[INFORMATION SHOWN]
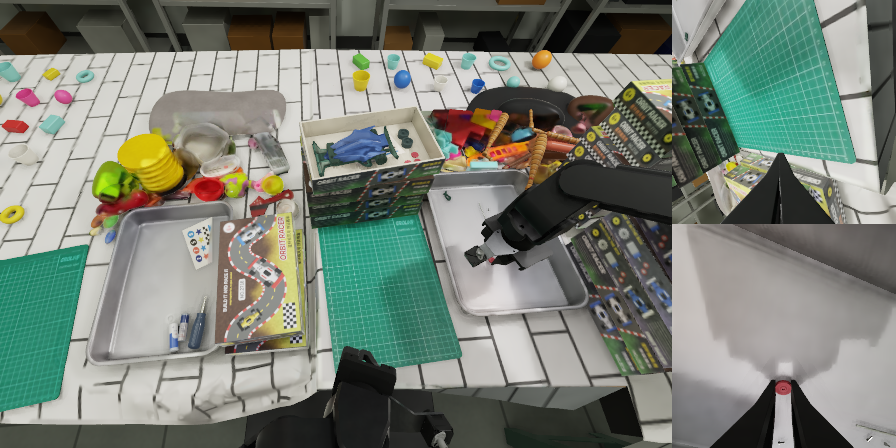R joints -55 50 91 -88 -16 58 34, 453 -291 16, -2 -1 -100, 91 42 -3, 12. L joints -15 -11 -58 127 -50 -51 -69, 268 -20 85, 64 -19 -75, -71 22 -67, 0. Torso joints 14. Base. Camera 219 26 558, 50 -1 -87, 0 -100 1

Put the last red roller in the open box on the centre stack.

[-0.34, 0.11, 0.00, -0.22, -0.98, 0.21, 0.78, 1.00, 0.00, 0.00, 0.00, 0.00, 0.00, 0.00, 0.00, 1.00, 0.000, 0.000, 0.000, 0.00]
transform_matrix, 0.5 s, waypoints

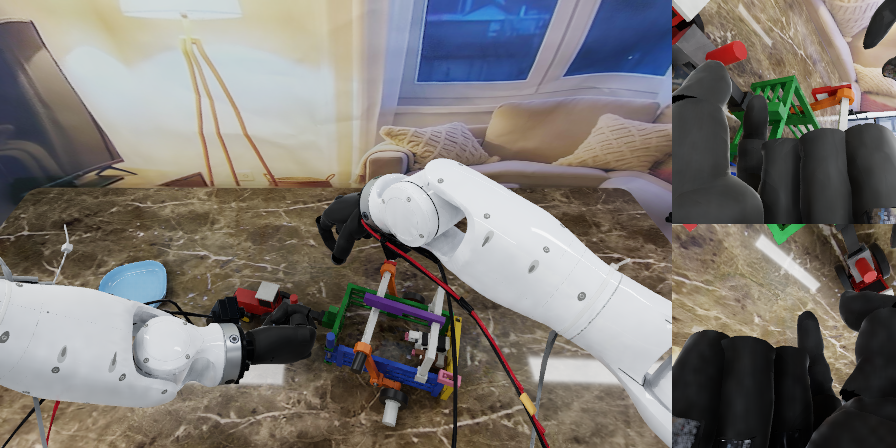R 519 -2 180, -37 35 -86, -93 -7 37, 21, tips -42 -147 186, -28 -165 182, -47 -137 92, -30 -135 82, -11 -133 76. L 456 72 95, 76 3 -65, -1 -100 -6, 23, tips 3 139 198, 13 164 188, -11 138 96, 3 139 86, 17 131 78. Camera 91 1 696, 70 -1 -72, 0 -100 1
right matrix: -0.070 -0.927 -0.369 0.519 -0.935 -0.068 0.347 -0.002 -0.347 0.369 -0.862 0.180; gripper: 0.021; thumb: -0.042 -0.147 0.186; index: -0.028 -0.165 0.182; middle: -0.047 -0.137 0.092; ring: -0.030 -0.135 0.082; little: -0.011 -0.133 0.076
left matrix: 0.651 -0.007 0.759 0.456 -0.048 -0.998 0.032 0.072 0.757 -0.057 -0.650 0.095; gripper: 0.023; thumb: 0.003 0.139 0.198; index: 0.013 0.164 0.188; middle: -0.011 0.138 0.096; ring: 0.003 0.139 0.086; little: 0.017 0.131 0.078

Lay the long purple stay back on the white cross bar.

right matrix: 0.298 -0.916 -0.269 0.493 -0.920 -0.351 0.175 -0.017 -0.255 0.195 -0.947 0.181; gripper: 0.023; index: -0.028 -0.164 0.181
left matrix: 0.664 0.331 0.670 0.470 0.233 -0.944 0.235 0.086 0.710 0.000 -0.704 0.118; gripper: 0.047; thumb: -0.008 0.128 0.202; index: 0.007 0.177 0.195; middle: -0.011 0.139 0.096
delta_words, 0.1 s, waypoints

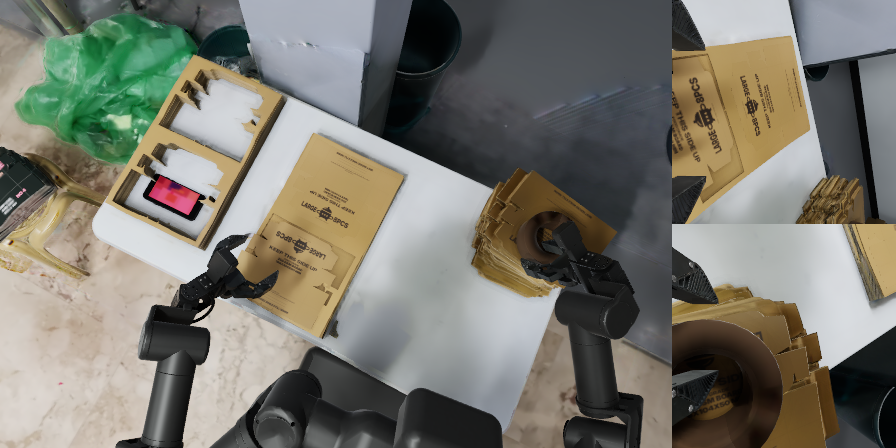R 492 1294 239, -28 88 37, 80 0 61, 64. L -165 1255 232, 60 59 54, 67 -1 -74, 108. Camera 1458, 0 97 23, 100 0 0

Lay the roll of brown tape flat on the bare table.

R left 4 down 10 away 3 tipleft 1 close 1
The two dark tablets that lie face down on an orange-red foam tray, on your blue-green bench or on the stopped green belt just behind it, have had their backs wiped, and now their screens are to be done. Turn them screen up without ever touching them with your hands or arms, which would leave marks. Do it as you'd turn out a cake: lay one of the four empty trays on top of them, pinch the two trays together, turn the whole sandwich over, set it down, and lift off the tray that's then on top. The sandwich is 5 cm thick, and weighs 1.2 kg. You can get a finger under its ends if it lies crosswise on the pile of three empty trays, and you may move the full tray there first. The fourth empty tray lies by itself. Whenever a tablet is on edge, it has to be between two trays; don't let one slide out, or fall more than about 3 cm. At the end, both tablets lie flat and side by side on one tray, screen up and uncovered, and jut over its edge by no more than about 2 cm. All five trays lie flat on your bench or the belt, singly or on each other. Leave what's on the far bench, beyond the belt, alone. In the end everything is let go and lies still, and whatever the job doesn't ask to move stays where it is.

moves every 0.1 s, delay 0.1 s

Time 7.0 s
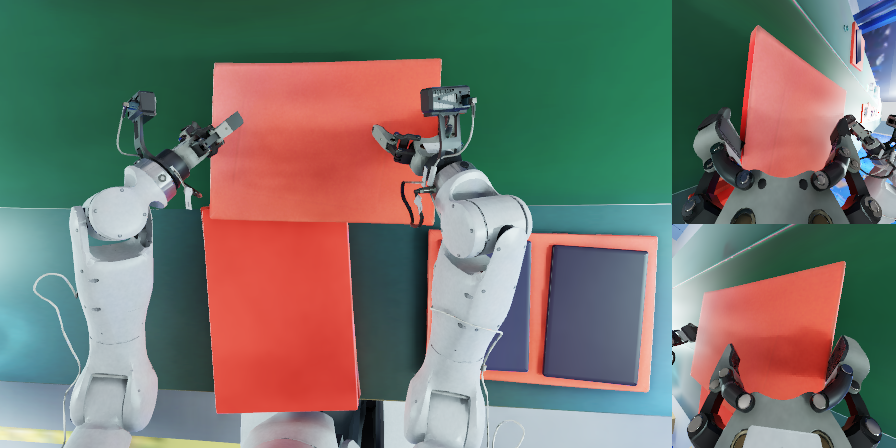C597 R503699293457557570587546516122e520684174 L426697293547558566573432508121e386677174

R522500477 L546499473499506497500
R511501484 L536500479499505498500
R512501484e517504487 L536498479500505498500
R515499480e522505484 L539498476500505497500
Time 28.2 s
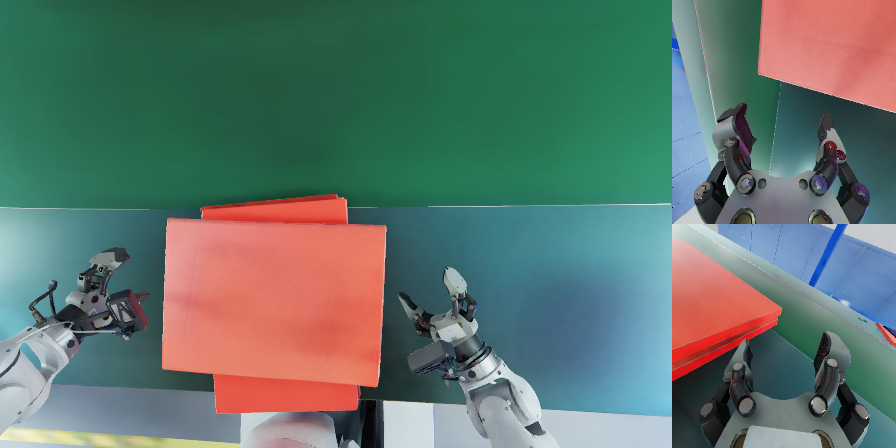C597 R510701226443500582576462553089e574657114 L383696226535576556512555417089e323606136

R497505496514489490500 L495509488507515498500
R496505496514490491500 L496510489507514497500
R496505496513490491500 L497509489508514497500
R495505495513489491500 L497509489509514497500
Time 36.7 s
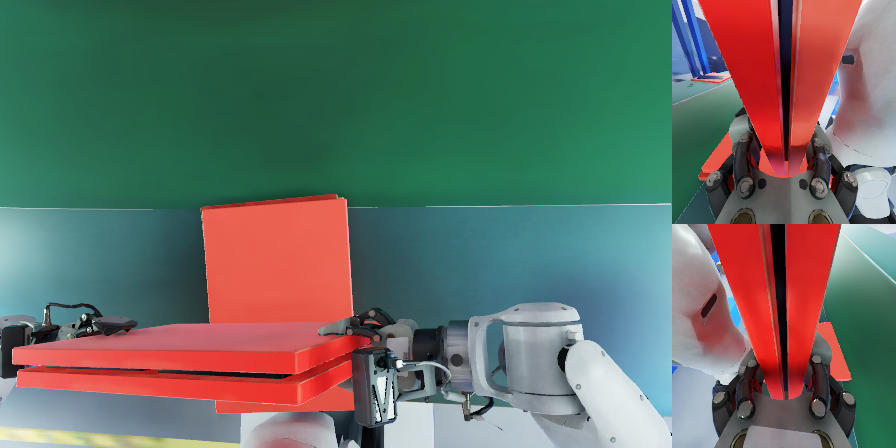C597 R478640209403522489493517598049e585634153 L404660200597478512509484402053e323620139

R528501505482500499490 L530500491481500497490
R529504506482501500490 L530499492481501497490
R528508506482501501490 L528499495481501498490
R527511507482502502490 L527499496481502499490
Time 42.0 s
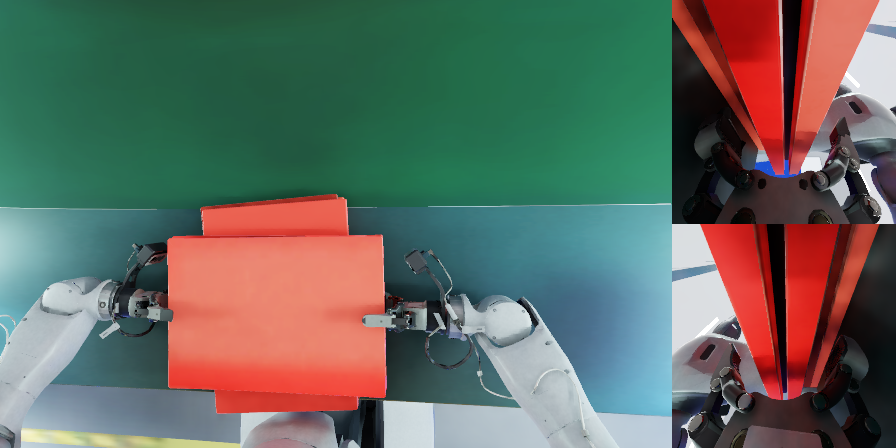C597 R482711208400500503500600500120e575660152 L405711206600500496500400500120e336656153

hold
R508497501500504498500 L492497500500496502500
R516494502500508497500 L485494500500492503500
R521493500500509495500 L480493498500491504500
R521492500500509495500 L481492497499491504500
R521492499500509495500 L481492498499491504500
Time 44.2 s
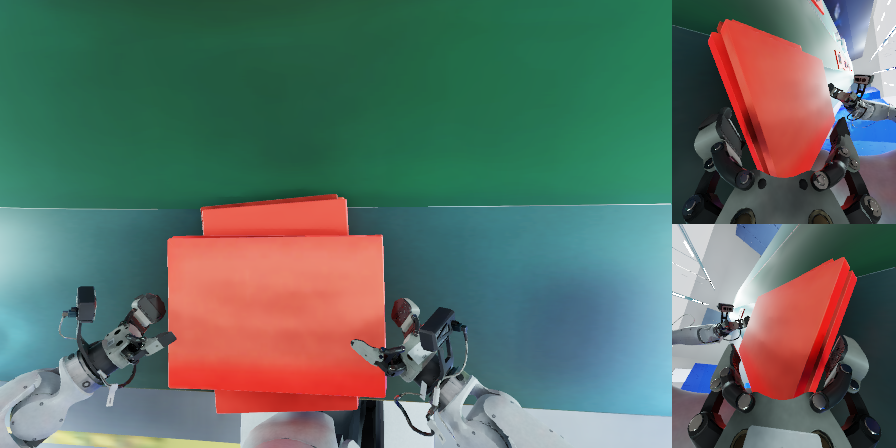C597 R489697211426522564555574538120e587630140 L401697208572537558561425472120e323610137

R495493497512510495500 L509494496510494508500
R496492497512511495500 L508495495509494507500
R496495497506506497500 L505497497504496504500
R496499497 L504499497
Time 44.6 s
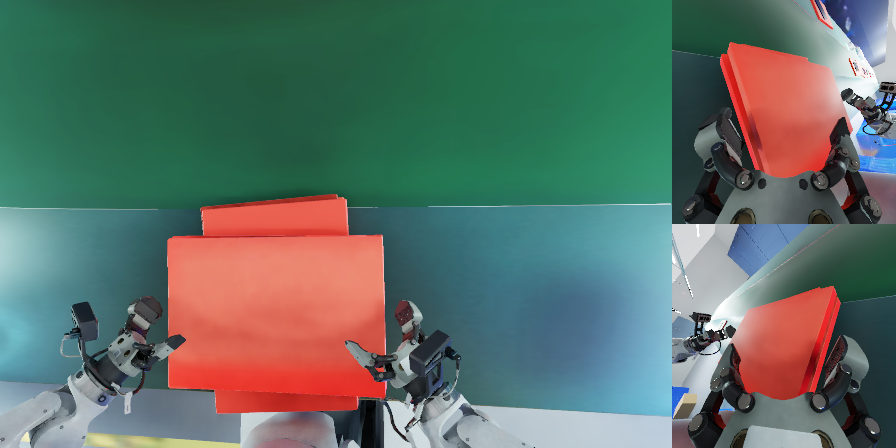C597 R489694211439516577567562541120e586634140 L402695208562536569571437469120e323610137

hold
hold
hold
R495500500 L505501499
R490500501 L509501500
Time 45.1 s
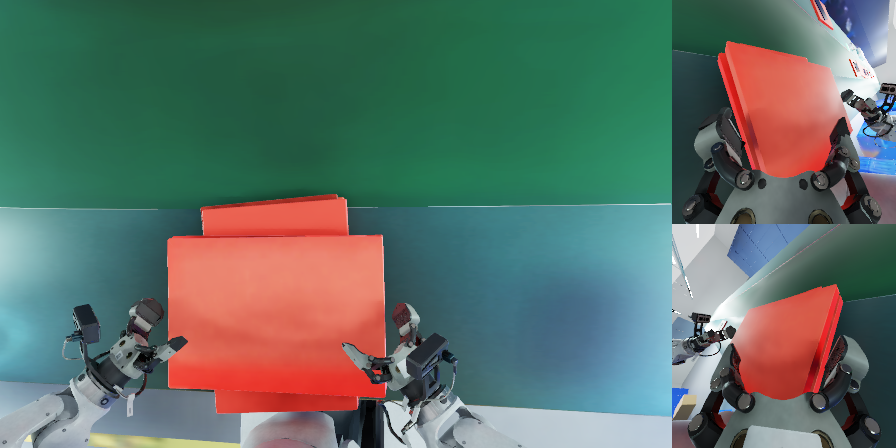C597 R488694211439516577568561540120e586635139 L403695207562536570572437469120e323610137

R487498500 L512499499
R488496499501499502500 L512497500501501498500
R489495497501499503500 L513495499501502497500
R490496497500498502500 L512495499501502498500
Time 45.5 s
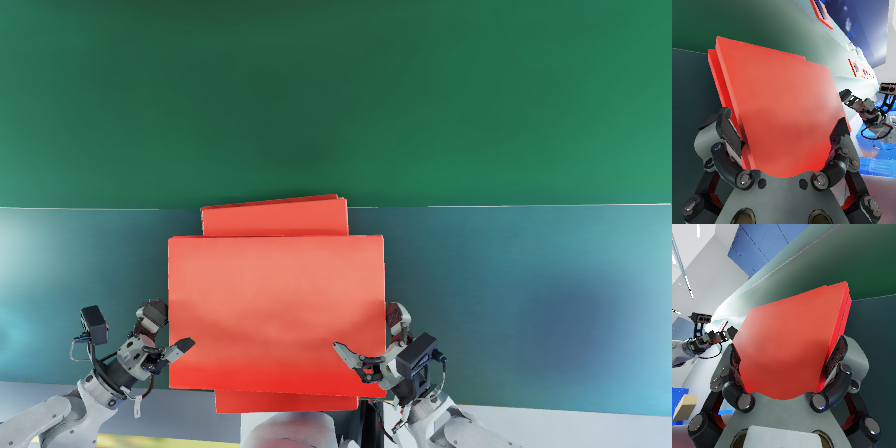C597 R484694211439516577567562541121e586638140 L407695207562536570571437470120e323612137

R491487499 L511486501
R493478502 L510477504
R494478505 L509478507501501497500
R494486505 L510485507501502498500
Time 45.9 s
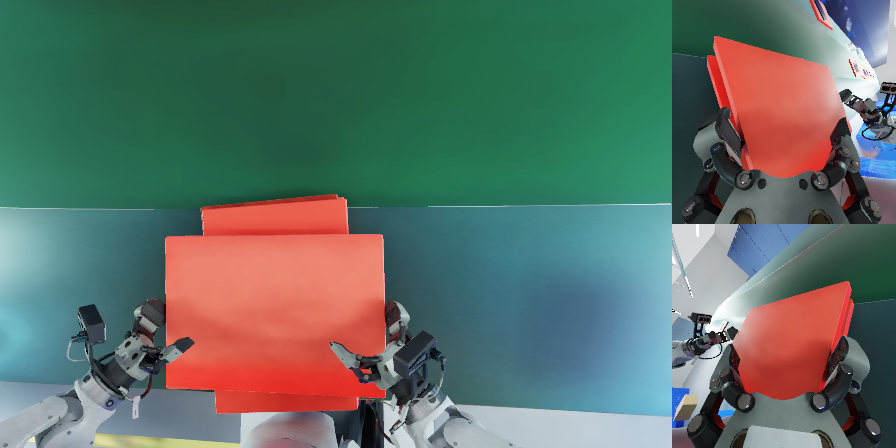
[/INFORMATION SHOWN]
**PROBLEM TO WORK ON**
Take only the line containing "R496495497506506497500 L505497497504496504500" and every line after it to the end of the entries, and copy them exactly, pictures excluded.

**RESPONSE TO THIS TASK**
R496495497506506497500 L505497497504496504500
R496499497 L504499497
Time 44.6 s
C597 R489694211439516577567562541120e586634140 L402695208562536569571437469120e323610137

hold
hold
hold
R495500500 L505501499
R490500501 L509501500
Time 45.1 s
C597 R488694211439516577568561540120e586635139 L403695207562536570572437469120e323610137

R487498500 L512499499
R488496499501499502500 L512497500501501498500
R489495497501499503500 L513495499501502497500
R490496497500498502500 L512495499501502498500
Time 45.5 s
C597 R484694211439516577567562541121e586638140 L407695207562536570571437470120e323612137

R491487499 L511486501
R493478502 L510477504
R494478505 L509478507501501497500
R494486505 L510485507501502498500
Time 45.9 s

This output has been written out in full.